Kendala Pengadilan yang Menghambat Kenaikan Peringkat Kemudahan Berusaha
Utama

Kendala Pengadilan yang Menghambat Kenaikan Peringkat Kemudahan Berusaha

Seperti masih belum dapat membedakan gugatan sederhana dengan perdata biasa, hingga biaya perkara dan advokat yang relatif tinggi dalam penanganan perkara gugatan sederhana yang menelan 74 persen dari nilai utang yang ditetapkan sebesar Rp 113,393,581.

Aida Mardatillah
Bacaan 4 Menit

Dia melanjutkan parameter yang menjadi tanggung jawab MA, ada 7 hal pembaharuan yang belum diakui dapat mempengaruhi peningkatan kemudahan berusaha, yakni nilai biaya perkara; waktu penyelesaian perkaral; E-Filing (pendaftaran gugatan secara elektronik), E-Payment (pembayaran biaya perkara secara elektronik), E-Summon (panggilan sidang secara elektronik), dan penerbitan putusan.

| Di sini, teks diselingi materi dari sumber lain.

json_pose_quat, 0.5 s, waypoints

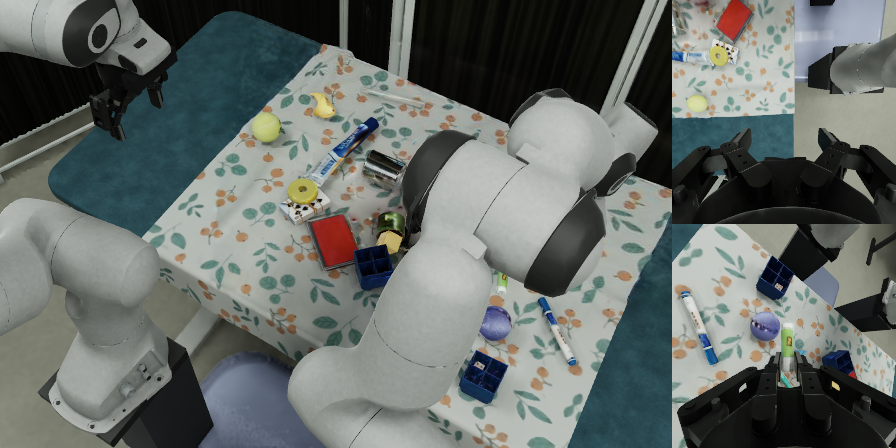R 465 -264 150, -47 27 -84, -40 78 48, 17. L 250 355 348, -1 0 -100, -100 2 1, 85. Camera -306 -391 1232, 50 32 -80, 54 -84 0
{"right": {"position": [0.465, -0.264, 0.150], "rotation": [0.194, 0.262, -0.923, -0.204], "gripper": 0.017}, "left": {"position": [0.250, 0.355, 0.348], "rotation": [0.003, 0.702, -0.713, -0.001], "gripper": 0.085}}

“Dalam E-Filling belum diakui, karena responden masih mengatakan permohonan elektronik masih harus dilanjutkan dengan penyerahan dokumen fisik ke Pengadilan. E-Payment, pembayaran elektronik masih harus dilanjutkan dengan penyerahan bukti bayar ke Pengadilan,” kata Syamsul.  

Menurut Syamsul, skor indikator penegakan kontrak dalam skenario EoDB ialah menggunakan waktu, biaya dan kualitas akses proses peradilan. Misalnya, Indonesia memerlukan waktu 390 hari untuk menyelesaikan sengketa dari pengajuan gugatan sampai penerimaan pembayaran. Sedangkan Singapore membutuhkan 164 hari dan Malaysia 425 hari.

Terkait biaya perkara dan advokat, Indonesia masih tertinggi dibandingkan Singapore, Malaysia, dan Thailand. Misalnya, biaya perkara dan advokat sebesar 74,0 persen dari nilai utang, Sedangkan Singapore, Malaysia, dan Thailand hanya 25,8 persen, 37,9 persen, dan 16,9 persen dari nilai utang.

“Disini, Biaya advokat di Indonesia masih terhitung tinggi. Semoga nanti ada solusi dari teman-teman advokat untuk dapat membantu meningkatkan peringkat kemudahan berusaha di Indonesia,” harapnya.

Untuk indikator kualitas proses peradilan yakni struktur peradilan dan hukum acara; manajemen perkara; otomasi perkara dan alternatif penyelesaian sengketa. Indonesia mendapat skor 9 dari 18; Singapore 15.5 dari 18; Malaysia 13 dari 18; dan Thaliand 8.5 dari 18.

Selain itu, WBG belum sepenuhnya mengakui Perma No. 3 Tahun 2019 tentang Tata Cara Penyelesaian Sengketa Gugatan Sederhana sebagai mekanisme yang memenuhi kriteria survei kemudahan berusaha. Sebab, responden di lapangan menyatakan perkara gugatan sederhana tidak dapat melibatkan adanya saksi ahli untuk menilai kualitas barang sebagaimana disebutkan dalam Perma.